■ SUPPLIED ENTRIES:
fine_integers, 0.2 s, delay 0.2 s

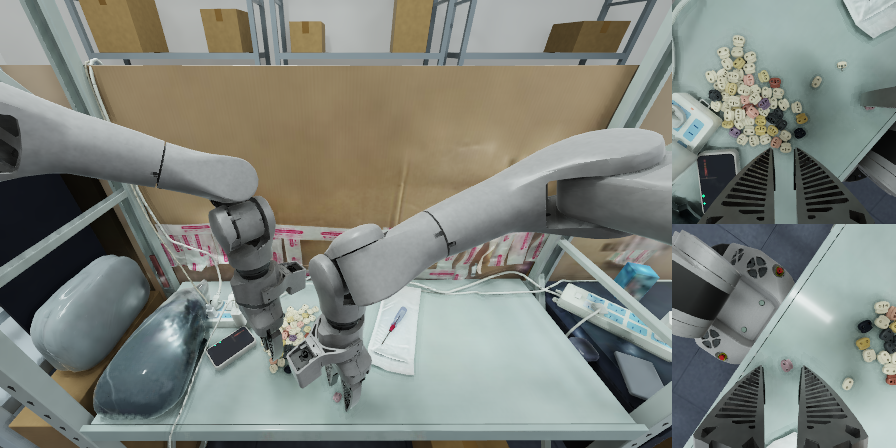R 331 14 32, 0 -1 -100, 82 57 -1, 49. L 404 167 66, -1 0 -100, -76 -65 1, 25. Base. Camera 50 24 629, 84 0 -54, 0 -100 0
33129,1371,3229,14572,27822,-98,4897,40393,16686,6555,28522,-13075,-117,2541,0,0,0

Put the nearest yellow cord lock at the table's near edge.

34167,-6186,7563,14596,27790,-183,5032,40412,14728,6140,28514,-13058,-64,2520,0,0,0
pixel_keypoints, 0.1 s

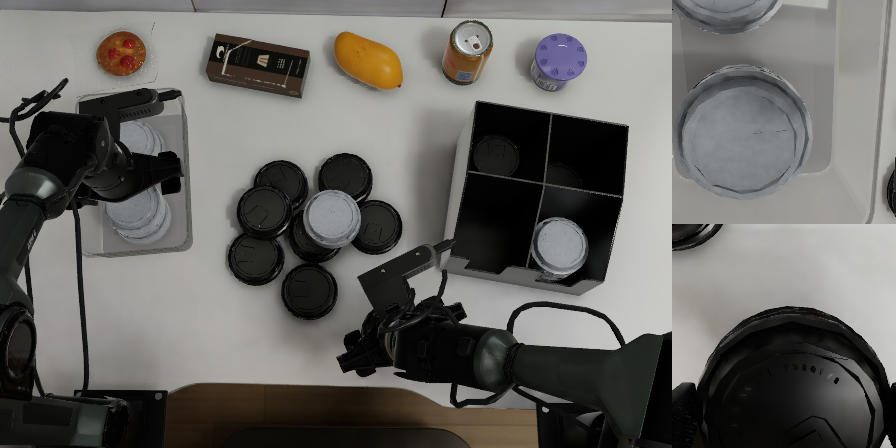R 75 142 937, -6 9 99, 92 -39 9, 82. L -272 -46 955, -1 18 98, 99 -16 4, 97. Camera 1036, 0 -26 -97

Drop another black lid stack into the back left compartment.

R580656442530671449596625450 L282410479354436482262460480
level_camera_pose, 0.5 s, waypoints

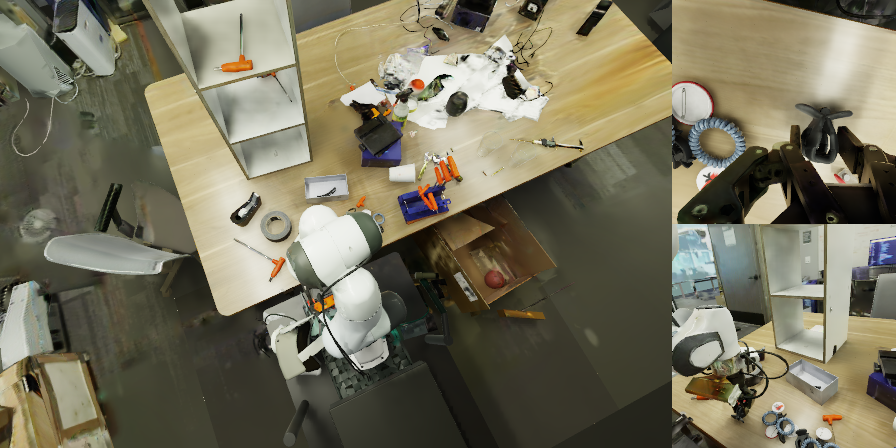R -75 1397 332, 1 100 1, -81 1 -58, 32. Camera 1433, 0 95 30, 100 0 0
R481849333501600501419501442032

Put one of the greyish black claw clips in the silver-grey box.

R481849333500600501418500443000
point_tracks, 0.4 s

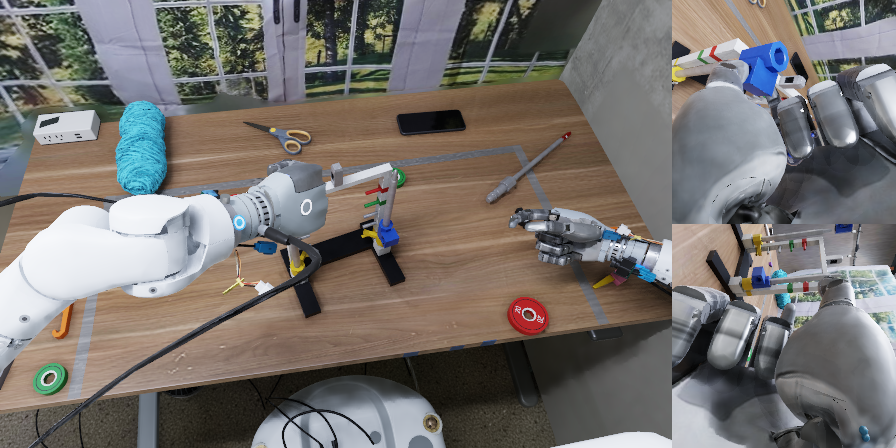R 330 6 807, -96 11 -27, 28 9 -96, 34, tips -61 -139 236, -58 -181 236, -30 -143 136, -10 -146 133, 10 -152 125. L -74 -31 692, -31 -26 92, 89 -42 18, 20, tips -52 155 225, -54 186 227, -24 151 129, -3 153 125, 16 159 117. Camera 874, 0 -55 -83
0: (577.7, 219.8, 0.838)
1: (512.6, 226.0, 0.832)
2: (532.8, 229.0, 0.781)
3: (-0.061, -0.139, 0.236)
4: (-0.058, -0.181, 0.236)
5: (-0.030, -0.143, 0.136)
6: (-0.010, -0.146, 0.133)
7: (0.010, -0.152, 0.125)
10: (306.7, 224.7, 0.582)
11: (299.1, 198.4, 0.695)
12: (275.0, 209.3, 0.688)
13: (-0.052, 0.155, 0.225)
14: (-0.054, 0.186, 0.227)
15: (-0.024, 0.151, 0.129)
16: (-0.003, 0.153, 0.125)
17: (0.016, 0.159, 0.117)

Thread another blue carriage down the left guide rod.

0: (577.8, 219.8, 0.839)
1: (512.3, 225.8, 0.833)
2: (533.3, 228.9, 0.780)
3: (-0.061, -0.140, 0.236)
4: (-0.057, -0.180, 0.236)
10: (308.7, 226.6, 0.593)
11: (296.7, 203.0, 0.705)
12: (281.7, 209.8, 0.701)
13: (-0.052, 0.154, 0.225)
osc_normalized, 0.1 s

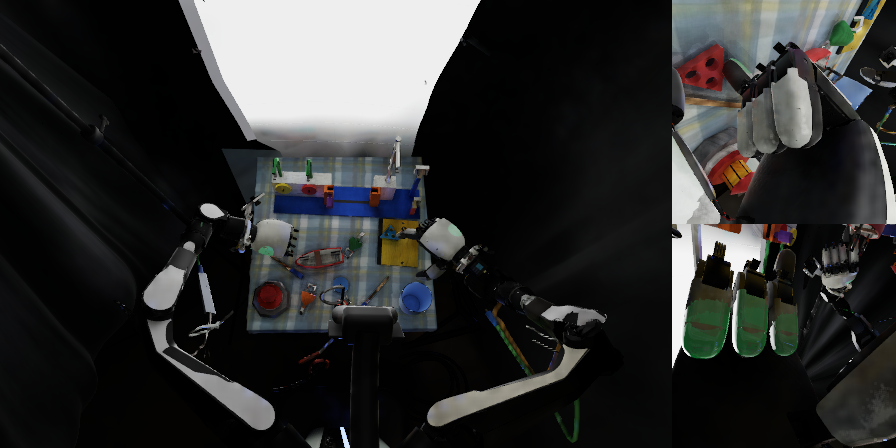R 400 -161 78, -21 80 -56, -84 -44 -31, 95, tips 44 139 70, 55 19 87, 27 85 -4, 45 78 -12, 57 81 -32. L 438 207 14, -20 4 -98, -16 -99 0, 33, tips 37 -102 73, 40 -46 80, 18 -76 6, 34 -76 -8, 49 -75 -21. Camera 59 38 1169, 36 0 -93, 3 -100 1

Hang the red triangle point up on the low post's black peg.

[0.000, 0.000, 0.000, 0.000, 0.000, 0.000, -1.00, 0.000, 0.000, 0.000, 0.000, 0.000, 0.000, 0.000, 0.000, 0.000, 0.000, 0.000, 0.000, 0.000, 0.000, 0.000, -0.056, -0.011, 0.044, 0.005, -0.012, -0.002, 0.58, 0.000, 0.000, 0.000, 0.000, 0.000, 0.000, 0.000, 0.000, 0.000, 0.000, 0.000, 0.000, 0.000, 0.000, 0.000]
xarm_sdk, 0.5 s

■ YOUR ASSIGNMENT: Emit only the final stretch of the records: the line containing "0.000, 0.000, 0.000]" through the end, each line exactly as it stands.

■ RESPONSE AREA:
[0.000, 0.000, 0.000, 0.000, 0.000, 0.000, -1.00, 0.000, 0.000, 0.000, 0.000, 0.000, 0.000, 0.000, 0.000, 0.000, 0.000, 0.000, 0.000, 0.000, 0.000, 0.000, -0.056, -0.011, 0.044, 0.005, -0.012, -0.002, 0.58, 0.000, 0.000, 0.000, 0.000, 0.000, 0.000, 0.000, 0.000, 0.000, 0.000, 0.000, 0.000, 0.000, 0.000, 0.000]
xarm_sdk, 0.5 s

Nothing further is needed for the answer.